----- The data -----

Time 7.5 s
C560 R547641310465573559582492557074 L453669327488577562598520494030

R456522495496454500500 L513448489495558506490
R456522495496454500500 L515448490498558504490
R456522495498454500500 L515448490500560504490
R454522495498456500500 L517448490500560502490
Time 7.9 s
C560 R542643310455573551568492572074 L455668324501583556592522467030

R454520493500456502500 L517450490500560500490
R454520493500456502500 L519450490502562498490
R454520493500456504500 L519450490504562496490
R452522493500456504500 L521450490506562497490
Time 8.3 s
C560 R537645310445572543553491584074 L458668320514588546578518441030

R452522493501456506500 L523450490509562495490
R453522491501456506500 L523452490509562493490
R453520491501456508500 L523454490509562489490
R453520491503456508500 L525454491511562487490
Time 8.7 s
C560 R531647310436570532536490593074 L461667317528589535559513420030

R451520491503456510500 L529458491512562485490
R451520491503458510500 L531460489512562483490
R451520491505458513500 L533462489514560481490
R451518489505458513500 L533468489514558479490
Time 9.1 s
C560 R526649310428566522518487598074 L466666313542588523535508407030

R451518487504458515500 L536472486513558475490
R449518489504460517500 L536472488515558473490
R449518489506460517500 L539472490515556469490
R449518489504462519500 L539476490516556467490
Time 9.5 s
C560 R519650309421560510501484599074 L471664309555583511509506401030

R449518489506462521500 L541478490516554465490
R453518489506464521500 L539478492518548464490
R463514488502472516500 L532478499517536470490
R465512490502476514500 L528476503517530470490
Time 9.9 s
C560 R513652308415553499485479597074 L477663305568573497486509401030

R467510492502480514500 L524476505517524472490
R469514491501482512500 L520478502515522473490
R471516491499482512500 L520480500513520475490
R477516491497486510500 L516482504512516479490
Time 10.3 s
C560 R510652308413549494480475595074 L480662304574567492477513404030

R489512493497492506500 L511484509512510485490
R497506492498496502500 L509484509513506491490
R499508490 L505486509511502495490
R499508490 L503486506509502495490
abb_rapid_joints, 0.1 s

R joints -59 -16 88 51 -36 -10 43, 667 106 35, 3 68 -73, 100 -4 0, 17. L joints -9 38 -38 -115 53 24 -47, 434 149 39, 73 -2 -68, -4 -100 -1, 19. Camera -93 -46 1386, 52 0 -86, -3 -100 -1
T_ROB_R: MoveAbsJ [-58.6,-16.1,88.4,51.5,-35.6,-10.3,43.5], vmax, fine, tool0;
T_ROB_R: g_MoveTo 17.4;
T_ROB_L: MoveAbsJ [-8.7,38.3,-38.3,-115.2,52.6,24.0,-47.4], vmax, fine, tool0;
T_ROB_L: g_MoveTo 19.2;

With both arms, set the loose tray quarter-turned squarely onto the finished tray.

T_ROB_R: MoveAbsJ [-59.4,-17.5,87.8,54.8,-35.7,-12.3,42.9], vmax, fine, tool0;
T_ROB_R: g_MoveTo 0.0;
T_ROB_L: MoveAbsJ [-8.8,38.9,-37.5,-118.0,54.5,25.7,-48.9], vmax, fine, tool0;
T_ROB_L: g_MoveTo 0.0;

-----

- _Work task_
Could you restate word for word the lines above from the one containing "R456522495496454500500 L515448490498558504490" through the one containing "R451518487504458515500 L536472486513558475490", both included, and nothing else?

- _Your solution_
R456522495496454500500 L515448490498558504490
R456522495498454500500 L515448490500560504490
R454522495498456500500 L517448490500560502490
Time 7.9 s
C560 R542643310455573551568492572074 L455668324501583556592522467030

R454520493500456502500 L517450490500560500490
R454520493500456502500 L519450490502562498490
R454520493500456504500 L519450490504562496490
R452522493500456504500 L521450490506562497490
Time 8.3 s
C560 R537645310445572543553491584074 L458668320514588546578518441030

R452522493501456506500 L523450490509562495490
R453522491501456506500 L523452490509562493490
R453520491501456508500 L523454490509562489490
R453520491503456508500 L525454491511562487490
Time 8.7 s
C560 R531647310436570532536490593074 L461667317528589535559513420030

R451520491503456510500 L529458491512562485490
R451520491503458510500 L531460489512562483490
R451520491505458513500 L533462489514560481490
R451518489505458513500 L533468489514558479490
Time 9.1 s
C560 R526649310428566522518487598074 L466666313542588523535508407030

R451518487504458515500 L536472486513558475490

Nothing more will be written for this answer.